In this day and age, seeing these kids since I've been home, they need to have some kind of mental health, some kind of therapist. Even if they just have a 1-800 talk hotline to say, ‘Hey, I'm 15 and I'm out here in the street. My boyfriend is trying to sell me. Can somebody help me or get me to a safe house?’ What I'm trying to do with what I opened up – which is Valley of Dry Bones – is if these kids are out here, if they don't have guidance, parental guidance, financial assistance, my building will enable them to come there and talk to me or whoever I'm staffing. To know that if they're out there on the streets, they have a room where they can lay their head. If they need some form of mental help, I can have someone on my staff that will evaluate this child or this battered woman and say, ‘This is what she's suffering with, we're not gonna give her a psychotic or anti-psychotic, but she needs therapy.’ That's basically what my business would be, Valley of Dry Bones. I want kids, youthful offenders, battered women to be able to reach out and say, ‘I need help,’ and I should be able to have the resources to say, ‘I can get you food here, I can get you clothing, I can get you shelter, I can get you help.’ There's no reason they should be sleeping in abandoned houses and alleys, or being snatched up in these vans and cars, because the community and the government is not willing to fund something to help them.

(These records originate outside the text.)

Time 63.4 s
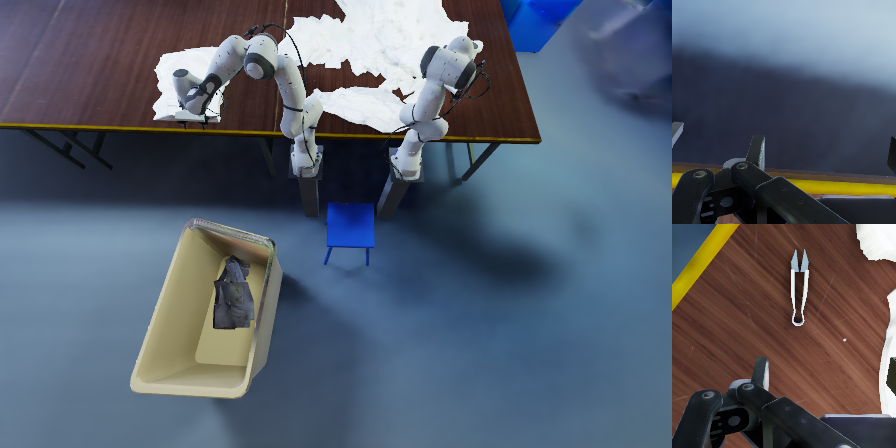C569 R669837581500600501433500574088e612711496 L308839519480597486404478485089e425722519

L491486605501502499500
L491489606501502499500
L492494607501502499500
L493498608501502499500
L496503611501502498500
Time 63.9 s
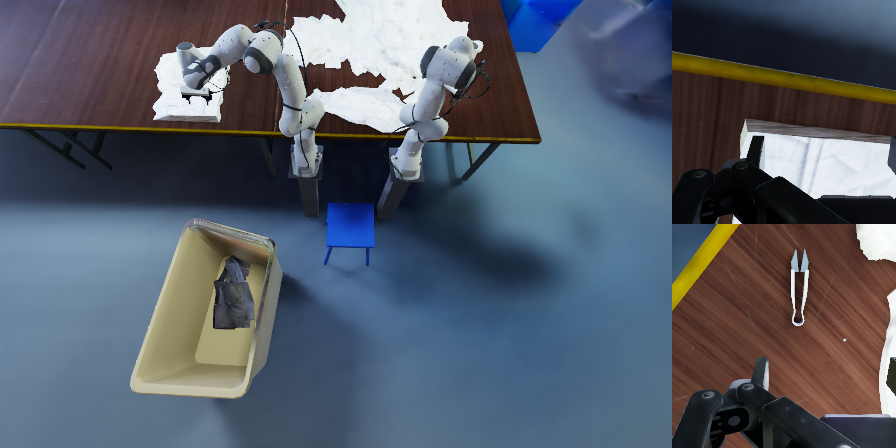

I know a lot of people say I spread myself thin from our Connecting Families phone campaigns to restoring Michigan’s “Good Time” prison credits to the Michigan Black Mama’s Bail Out. No mom should be in prison. No mom should be in jail. I want every Black mom, every mom period to be bailed out, especially on Mother's Day. I'm all for that.  

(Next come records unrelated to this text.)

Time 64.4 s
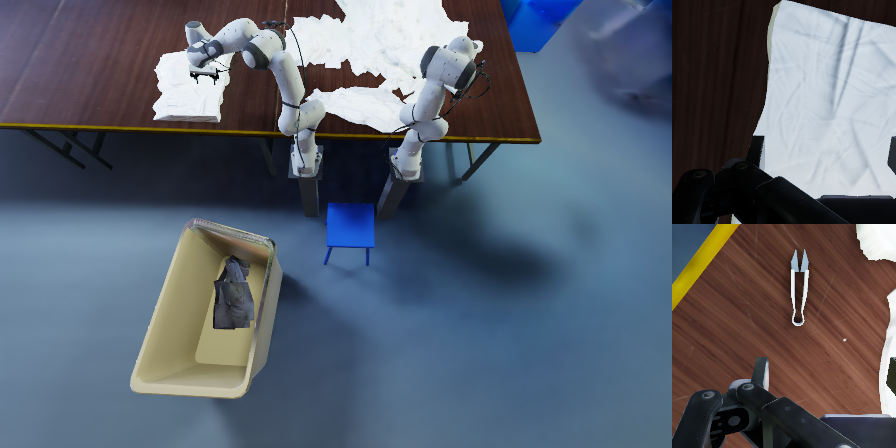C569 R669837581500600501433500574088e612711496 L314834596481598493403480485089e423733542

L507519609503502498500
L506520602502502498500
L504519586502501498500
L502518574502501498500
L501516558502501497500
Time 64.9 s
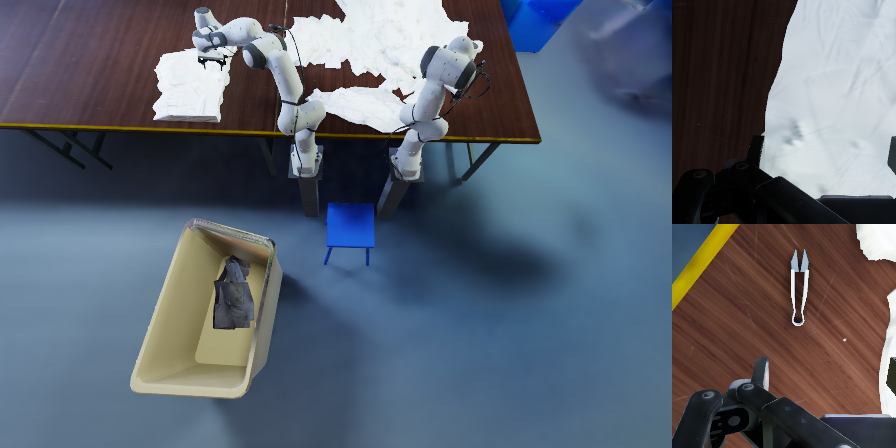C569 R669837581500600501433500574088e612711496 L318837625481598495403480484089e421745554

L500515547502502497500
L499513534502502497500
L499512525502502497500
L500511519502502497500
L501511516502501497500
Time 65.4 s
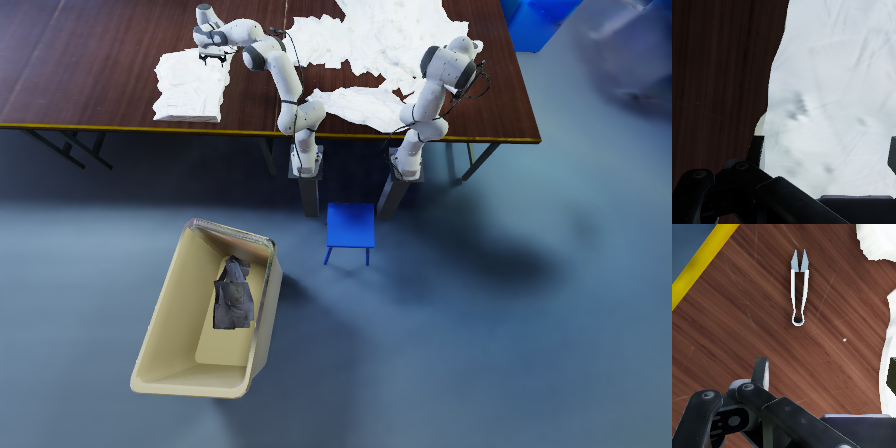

So, I don't feel like I'm spreading myself thin. I feel like all of these are small labors of love that I get a reward from. I get to see someone that I'm feeding smile and be grateful. I know that that food was probably what is keeping them from one week to the next. Or I get to say, ‘I'm working hard towards getting those that's wrongfully convicted out of prison or getting juvenile lifers resentenced.’ I can see the fruits of my labors in those coming home. I can see them slowly joining and becoming organizers themselves, and really trying to use their voice and their experience that was negative for good, for the greater of the community, and not just for ourselves.

Machelle // Photo Credit: Cyndi Elledge

We need to stop incarcerating our Black women for such petty mess and start giving them what they need as far as resources to help with their kids, to help with their housing, to help with their employment. I am a Black woman that came out of the system, and if I had not kept my sanity and had it not been for God, I'd probably be on the streets myself, begging or sleeping on the streets. It's important to me because our people, our Black women are more likely to get thrown in jails and prisons than a white person. We need to focus on that ratio. It's important that they stop stigmatizing black women and say, ‘Oh well, she stole a $50 purse. I think she should get 90 days and a $1000 fine.’ That's not how it goes. 'Cause if a white woman steals a $50 purse she's gonna get a slap on the wrist and maybe a $50 fine, which is the cost of the purse. Call it what you wanna call it. The system is biased and is geared towards tearing us down. And it stops when one of us steps up because if one speaks up, many more will step up and speak up. It's gonna take the village to stop our women from going into them stigmatized, racist jails. I wanna see it stopped.